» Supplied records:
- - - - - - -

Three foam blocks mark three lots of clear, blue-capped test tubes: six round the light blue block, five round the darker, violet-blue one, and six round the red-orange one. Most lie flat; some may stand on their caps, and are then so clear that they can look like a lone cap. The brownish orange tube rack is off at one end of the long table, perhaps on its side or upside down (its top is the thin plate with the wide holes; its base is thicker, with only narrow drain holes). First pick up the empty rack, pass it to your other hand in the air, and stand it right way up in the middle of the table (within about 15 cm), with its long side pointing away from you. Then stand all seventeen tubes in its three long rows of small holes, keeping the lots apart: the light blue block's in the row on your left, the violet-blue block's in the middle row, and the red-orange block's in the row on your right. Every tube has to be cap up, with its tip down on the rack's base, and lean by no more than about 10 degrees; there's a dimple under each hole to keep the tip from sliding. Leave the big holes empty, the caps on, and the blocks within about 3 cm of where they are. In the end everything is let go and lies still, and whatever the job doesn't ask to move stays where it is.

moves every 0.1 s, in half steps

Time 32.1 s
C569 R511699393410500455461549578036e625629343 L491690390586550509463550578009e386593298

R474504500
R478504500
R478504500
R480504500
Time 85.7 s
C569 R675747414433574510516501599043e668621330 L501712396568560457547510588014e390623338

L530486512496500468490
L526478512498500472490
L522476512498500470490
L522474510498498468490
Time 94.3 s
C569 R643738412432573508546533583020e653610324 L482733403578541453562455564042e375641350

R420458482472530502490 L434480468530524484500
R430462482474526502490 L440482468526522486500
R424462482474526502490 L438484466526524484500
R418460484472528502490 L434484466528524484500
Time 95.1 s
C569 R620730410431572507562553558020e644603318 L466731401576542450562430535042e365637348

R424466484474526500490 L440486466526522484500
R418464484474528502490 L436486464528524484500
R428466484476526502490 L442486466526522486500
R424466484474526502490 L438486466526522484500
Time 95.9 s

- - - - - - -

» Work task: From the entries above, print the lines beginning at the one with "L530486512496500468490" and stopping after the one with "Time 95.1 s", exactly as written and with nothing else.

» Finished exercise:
L530486512496500468490
L526478512498500472490
L522476512498500470490
L522474510498498468490
Time 94.3 s
C569 R643738412432573508546533583020e653610324 L482733403578541453562455564042e375641350

R420458482472530502490 L434480468530524484500
R430462482474526502490 L440482468526522486500
R424462482474526502490 L438484466526524484500
R418460484472528502490 L434484466528524484500
Time 95.1 s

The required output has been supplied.